CVE-2025-7425

Vulnerability

Overview

CVE-2025-7425 is a heap corruption flaw in libxslt, the C library implementing XSLT transformations. The root cause is an improper modification of the attribute type (atype) flags during processing. When XSLT functions such as key() generate tree fragments, the corrupted flags prevent the correct cleanup of ID attributes. This leads to memory corruption and a use-after-free condition [1][2].

Exploitation

The vulnerability can be exploited by providing a crafted XSLT stylesheet or XML input that triggers the key() function or similar operations producing tree fragments. No authentication is required if the attacker can deliver the malicious payload to an application using libxslt. Successful exploitation requires the target application to process untrusted XSLT files, a common scenario in web browsers, document processors, or industrial automation systems that parse XSLT [3][4].

Impact

An attacker exploiting this vulnerability could cause a denial of service via application crash or potentially achieve arbitrary code execution through controlled heap corruption.
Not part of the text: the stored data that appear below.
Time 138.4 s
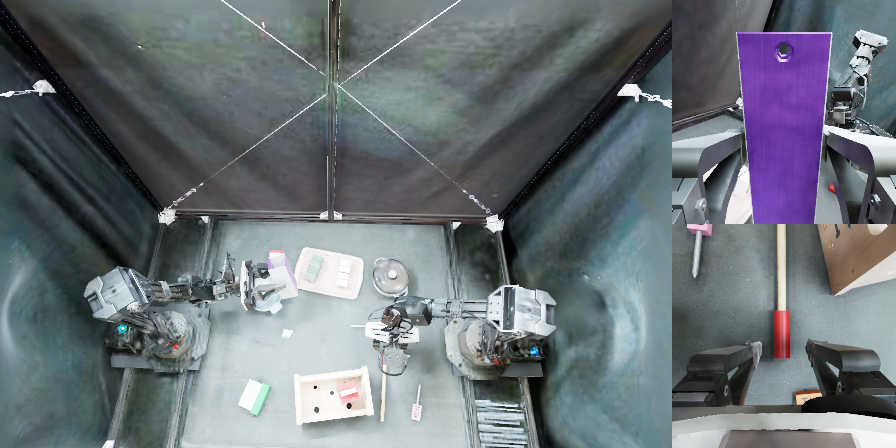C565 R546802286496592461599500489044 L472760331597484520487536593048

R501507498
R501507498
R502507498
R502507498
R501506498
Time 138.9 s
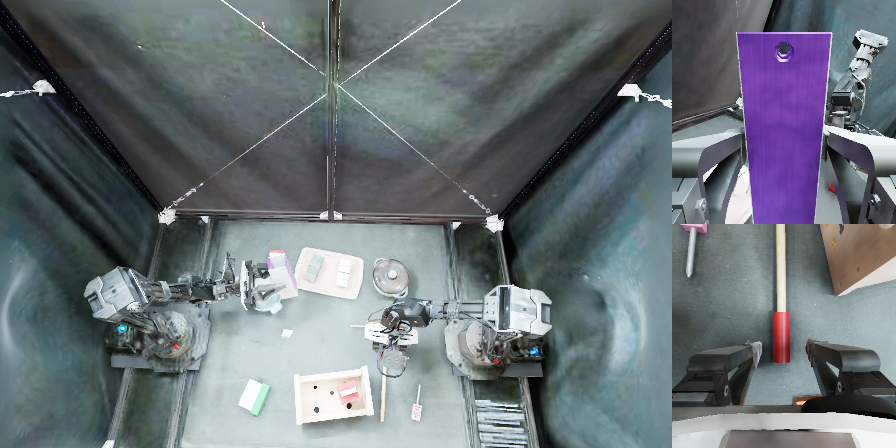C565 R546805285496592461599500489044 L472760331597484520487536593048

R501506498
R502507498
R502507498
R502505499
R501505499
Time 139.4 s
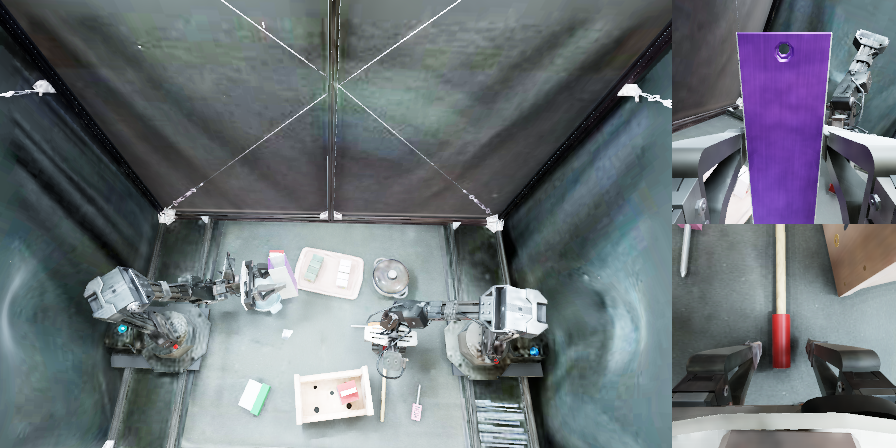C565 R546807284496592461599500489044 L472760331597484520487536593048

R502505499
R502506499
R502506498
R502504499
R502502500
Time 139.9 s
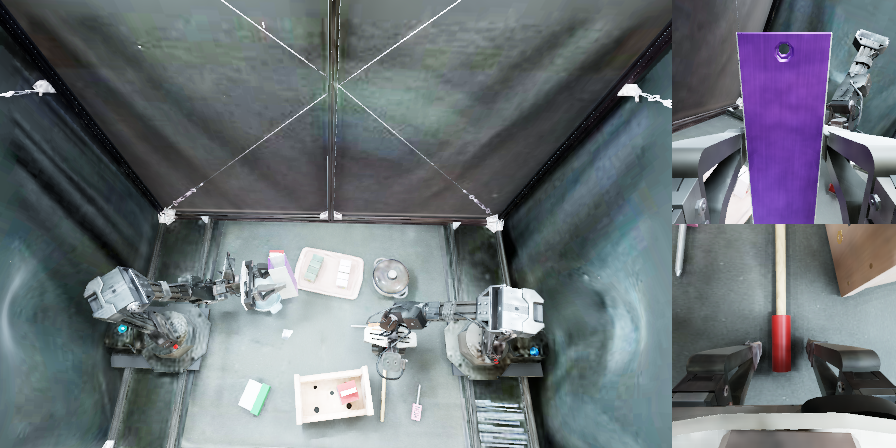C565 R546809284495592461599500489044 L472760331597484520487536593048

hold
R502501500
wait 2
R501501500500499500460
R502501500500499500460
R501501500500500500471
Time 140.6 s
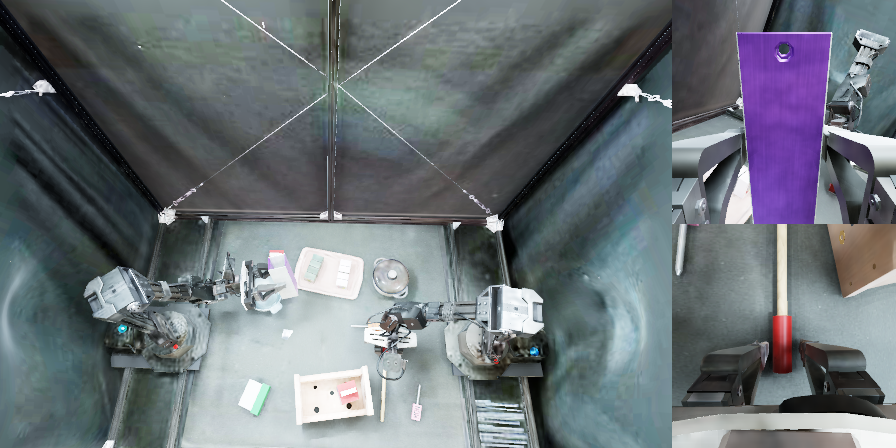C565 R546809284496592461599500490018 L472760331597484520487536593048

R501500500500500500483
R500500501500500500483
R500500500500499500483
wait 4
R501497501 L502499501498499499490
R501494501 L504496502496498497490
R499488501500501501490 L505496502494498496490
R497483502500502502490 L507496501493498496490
The CVSS v3 base score of 7.8 (High) reflects the high impact on confidentiality, integrity, and availability [1].

Mitigation

Red Hat has released a security advisory (RHSA-2025:13312) addressing this flaw in Red Hat Enterprise Linux [4]. Siemens has also listed this CVE in advisories SSA-265688 and SSA-082556, affecting SIMATIC S7-1500 products, and SSA-032379 for the SIMATIC CN 4100 [1][2][3]. Users should apply available patches or updates from their vendors. No workarounds are mentioned in the public advisories.